Complete step-by-step answer:
Under comparing methods, we keep terms both on the left-hand and right-hand side and keep on comparing them until and unless the left-hand side is equal to the right-hand side. Let us try to solve the given question by comparing methods.
First, we have to add $ 5 $ to both the sides of the equation.
 $
   \Rightarrow 2{x^2} - 5 + 5 = 0 + 5 \\
   \Rightarrow 2{x^2} = 5 \;
  $
Next, we are supposed to divide both the sides of the equation by $ 2 $ .
 $
   \Rightarrow \dfrac{{2{x^2}}}{2} = \dfrac{5}{2} \\
   \Rightarrow {x^2} = \dfrac{5}{2} \;
  $
Now, taking the square root of both sides of the equation in order to solve for $ x $ .
 $
   \Rightarrow \sqrt {{x^2}} = \sqrt {\dfrac{5}{2}} \\
   \Rightarrow x = \pm \dfrac{{\sqrt 5 }}{{\sqrt 2 }} \;
  $
We can further simplify this solution by rationalizing the denominator. In order to do that, we have to multiply and divide the solution with $ \sqrt 2 $ .
 $
   \Rightarrow x = \pm \dfrac{{\sqrt 5 \times \sqrt 2 }}{{\sqrt 2 \times \sqrt 2 }} \\
   \Rightarrow x = \pm \dfrac{{\sqrt {10} }}{2} \;
  $
This gives us the two required solutions and that are $ x = \dfrac{{\sqrt {10} }}{2} $ and $ x = - \dfrac{{\sqrt {10} }}{2} $ .
So, the correct answer is “ $ x = \dfrac{{\sqrt {10} }}{2} $ and $ x = - \dfrac{{\sqrt {10} }}{2} $ ”.

Note: Let us try to solve this question by discriminant method. As we know that the quadratic formula is $ x = \dfrac{{ - b \pm \sqrt {{b^2} - 4ac} }}{{2a}} $ . Here, $ a = 2,b = 0,c = - 5 $ .

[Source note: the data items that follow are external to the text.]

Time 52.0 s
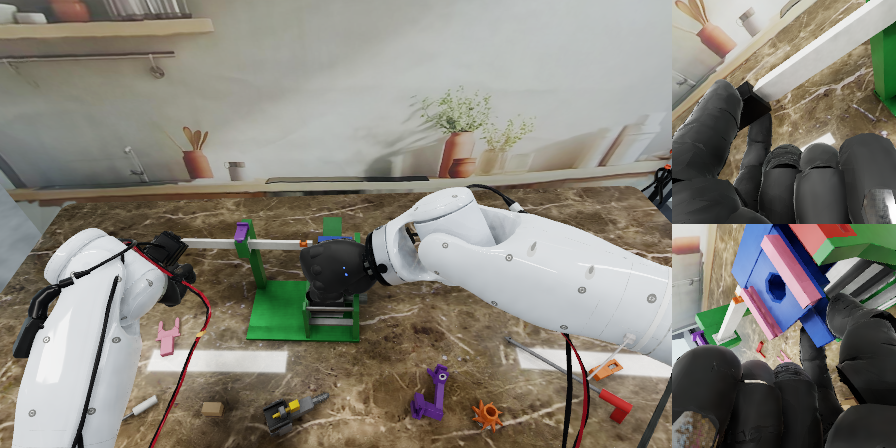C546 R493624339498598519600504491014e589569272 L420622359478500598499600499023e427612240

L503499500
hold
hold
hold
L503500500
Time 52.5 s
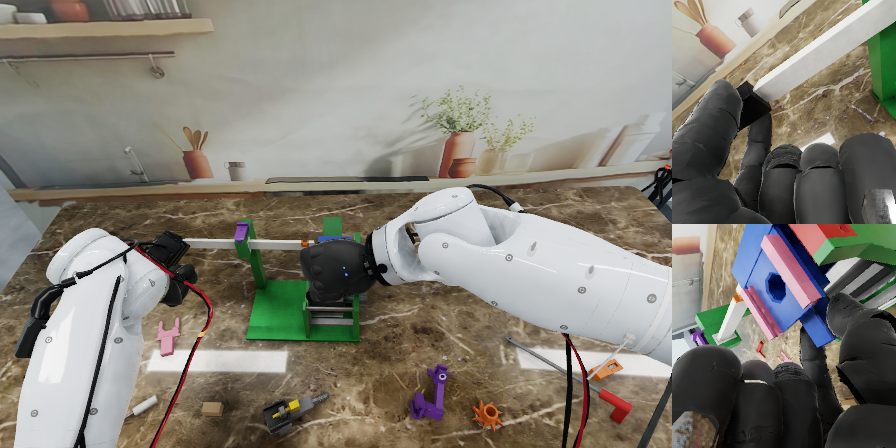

Now by putting values of $ a,b $ and $ c $ in the quadratic formula we get,
 $ \Rightarrow x = \dfrac{{ - 0 \pm \sqrt {{0^2} - 4 \times 2 \times \left( { - 5} \right)} }}{{2 \times 2}} $
After simplifying, we get,
 $
   \Rightarrow x = \dfrac{{0 \pm \sqrt {0 + 40} }}{4} \\
   \Rightarrow x = \dfrac{{ \pm \sqrt {40} }}{4} \\
   \Rightarrow x = \dfrac{{ \pm 2\sqrt {10} }}{4} \\
   \Rightarrow x = \dfrac{{ \pm \sqrt {10} }}{2} \;
  $
Hence, the two values of $ x $ are $ x = \dfrac{{\sqrt {10} }}{2} $ and $ x = - \dfrac{{\sqrt {10} }}{2} $ .
There are other ways to solve quadratic equations such as factorization or completing the square. These methods/ways couldn’t be used in the given question because the value of $ x $ was missing. In order to solve questions by these methods, the question should be in standard form i.e., $ a{x^2} + bx + c = 0 $ where $ a \ne 0 $ and also $ b \ne 0 $ . Every quadratic equation has two solutions.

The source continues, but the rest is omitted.